Mayor Eric Adams and Gov. Kathy Hochul set forth a new vision for the Brooklyn Marine Terminal on Tuesday.

The mayor announced the city has assumed full control of the 122-acre waterfront in an effort to modernize the port and to create a mixed-use community hub.

“The modernization of the Brooklyn Marine Terminal is part of a long-term plan to transform the New York shoreline into the harbor of the future,” Adams said.

“We want to explore mixed use development opportunities, including housing and the 21st century, for deserving this great city and it will be driven by a robust community-driven process,” Hochul said.

The Port Authority of New York and New Jersey previously operated the site.

As part of the agreement, the Port Authority assumed full control of the Howland Hook Terminal on Staten Island.

Staten Island elected officials are applauding the move.

“It employs hundreds of people with well-paying jobs, and we would like to see it expand. That’s why we supported last year’s efforts to provide a significant capital investment to enhance and to improve the terminal,” Staten Island Borough President Vito Fossella wrote in a statement.
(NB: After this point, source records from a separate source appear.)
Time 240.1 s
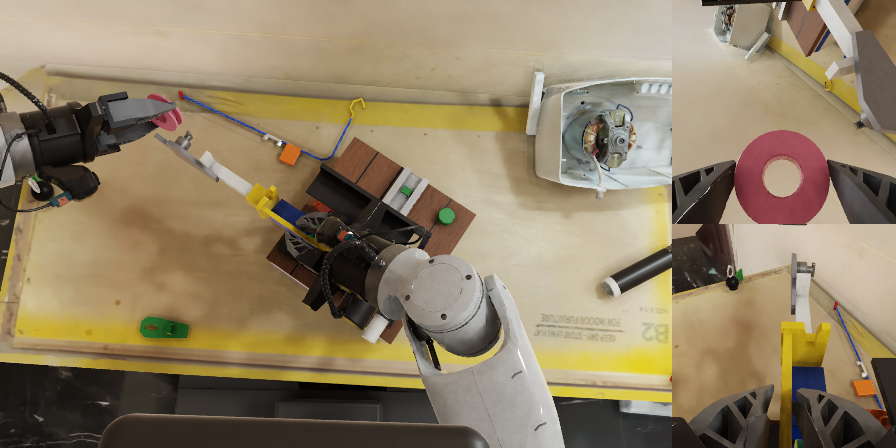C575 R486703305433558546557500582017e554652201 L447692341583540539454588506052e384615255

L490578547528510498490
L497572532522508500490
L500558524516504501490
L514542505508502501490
But Rep. Jerry Nadler believes this is the wrong move.

“If you’re going to have the entire port basically on the Newark Bay, you have to truck everything and that trucking increases carbon, carbon pollution forever. It increases asthma and increases effluence coming out and increases carbon, which we don’t need for climate change,” Nadler said.

Included in the revitalization is an $80 million upgrade to piers 7, 8 and 10.

The New York City Economic Development Corporation will manage operations at the site.

The corporation’s president and CEO Andrew Kimball said part of the focus will be reducing truck traffic.

“As the site already gets about 30,000 trucks off the roads annually. We need to increase that exponentially. We need to focus on goods that are coming to the five boroughs or to the north to the northeast. We need to focus on goods like cold storage and are cold containers that can be stored here and then barged up to places like Hunts Point that deliver 25% of everything we eat every day,” he said.

Hochul said transportation of perishable merchandise has contributed to traffic and quality of life issues in Red Hook. She announced a $15 million commitment to a future cold storage facility at the marine terminal.